One City on Two Continents

Maiden’s Tower

by Cihan Koru

Maiden's Tower in Istanbul

The Maiden’s Tower (aka ‘Leander’s Tower’), a prominent landmark of Istanbul, is a structure built upon a small rock protruding above sea level about 200 meters off the Asian shore of Istanbul.  It is located at the southern end of the Bosphorus, the natural sea passage between the sea of Marmara and the Black Sea.

The Maiden’s Tower, a seagull’s perspective

The tower is rich in mythology and legends.  The most popular legend involves the Byzantine emperor who built the tower to house and protect his beloved daughter against an ominous prophesy that she would be killed by a venomous snake on her 18th birthday.  As it got closer to the princess’ birthday no one other than the emperor was allowed to visit her on the little island.  When her 18th birthday came around, the emperor who was then very happy to have seen her daughter unharmed up to the predicted day, had his servants prepare a basket of exotic fruits as a gift of celebration and took the basket to her daughter.

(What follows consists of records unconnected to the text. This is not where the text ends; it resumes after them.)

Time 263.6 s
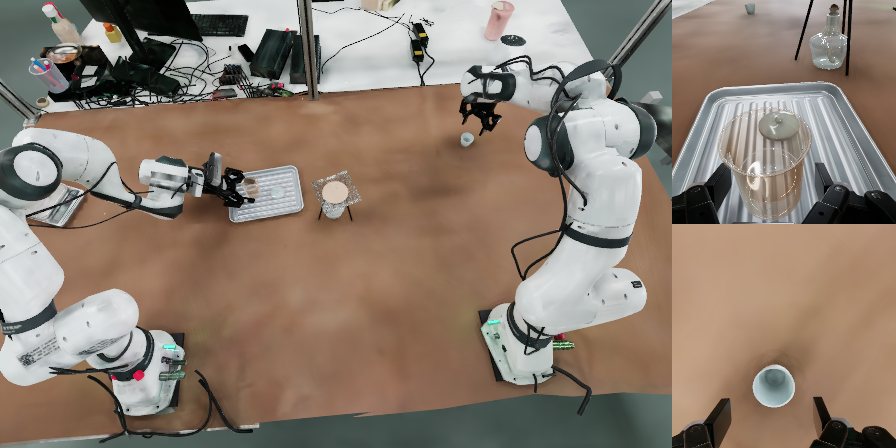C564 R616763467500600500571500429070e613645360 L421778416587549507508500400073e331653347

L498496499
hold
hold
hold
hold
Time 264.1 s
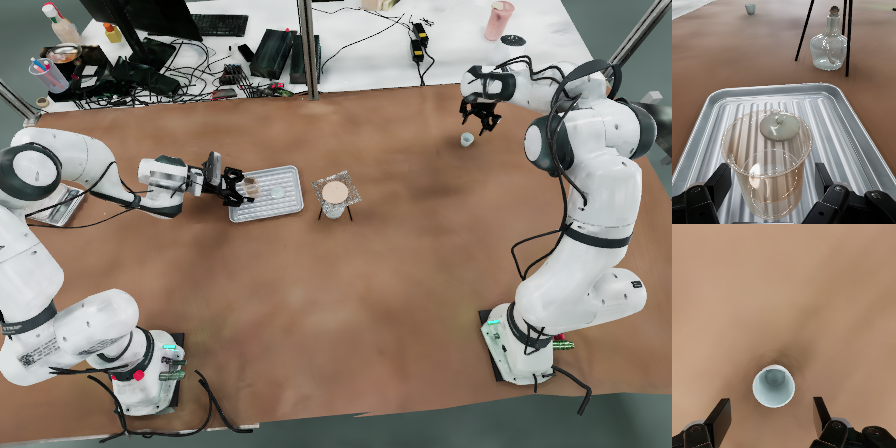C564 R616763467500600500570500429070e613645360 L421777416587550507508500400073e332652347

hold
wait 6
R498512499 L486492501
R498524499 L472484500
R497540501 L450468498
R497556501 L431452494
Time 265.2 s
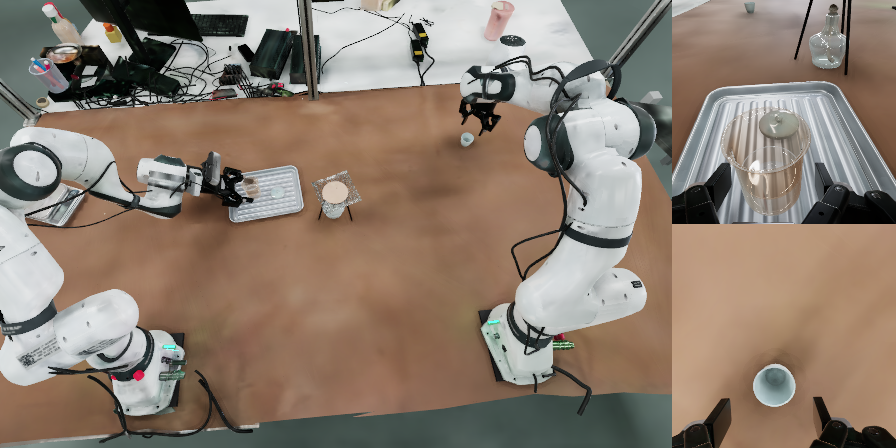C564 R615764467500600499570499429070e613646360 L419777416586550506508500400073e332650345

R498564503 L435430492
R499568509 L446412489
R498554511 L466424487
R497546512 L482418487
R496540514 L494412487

The young princes joyous about her father’s gift reached into the basket and an asp hiding among the figs bit her.  She died in her father’s arms.  Ever since, the building has been called the Maiden’s Tower.

The other legend is about two lovers, Hero and Leander, hence the alternate name for the building, Leander’s Tower.  This story, however, sounds more like having been borrowed from the well-known ancient Greek myth about the Hero of Sestos (modern day Kilitbahir) and Leandros of Abydos (modern day Çanakkale).  Both of these settlements were located on the banks of the Hellespont strait (modern day Dardanelles), one on European and the other on Asian soil.  As the legend would have it, Leander would swim every night across the Hellespont to be with his sweetheart. On her part, Hero would light a lamp every night at the top of her tower to guide her lower’s way.

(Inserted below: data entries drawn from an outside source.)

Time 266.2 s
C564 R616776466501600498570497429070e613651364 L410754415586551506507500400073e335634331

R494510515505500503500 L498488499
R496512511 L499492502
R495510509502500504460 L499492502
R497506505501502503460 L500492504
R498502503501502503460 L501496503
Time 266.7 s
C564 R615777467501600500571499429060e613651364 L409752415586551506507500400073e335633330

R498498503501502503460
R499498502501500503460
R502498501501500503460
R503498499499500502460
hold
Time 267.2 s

Fair Hero signaling for her Leander

This was all fine and dandy during the summer when the sea was calm and warm.  Come winter, stormy gales and colder water started to make Leander’s journey harder and harder. Never the less, the fire in his heart still managed to propel him across the waves to his paramour until one night the breezes blew out Hero’s light, and Leander lost his way, and was drowned.

Hero’s woe

Hero threw herself from the tower in grief and died as well. So it is pretty much the same story in both legends, though Leander of the Bosphorus had to swim only 200 meters as opposed to the less lucky Leandros of Abydos who had to fight the swift currents for more than a kilometer and a half.

The recorded history of the tower dates back to the Byzantine period. Famous 17th century Ottoman travel writer Evliya Çelebi describes the building as follows;  ‘It is a tower at an arrow’s range from the shore.  It is artfully constructed with a square footprint. It is about 80 arshins (60 meters) high. Its area is about 200 paces (1500 sq meters) and has two entrances’.

An imperial seal affixed to the building certifies that the current building was built by Sultan Mahmoud II. in 1832. Throughout its known history the structure was used to serve many different purposes including a burial ground, a customs station, a staging platform for shows, a prison and a quarantine lot.  However, it was mostly used as a point where a lighthouse of one sort or another was present and guided sailors throughout history.

The tower features a restaurant with outside seating for dining during fair weather.

The building went through a major renovation in year 2000. Today it houses a restaurant and a café, Kuledebar, on the top floor. An observation terrace surrounds the top portion of the tower.  Access to the Maiden’s Tower is provided by motorboats that leave from the shore right across the building.

Kuledebar cafe

The Kuledebar café on the top floor.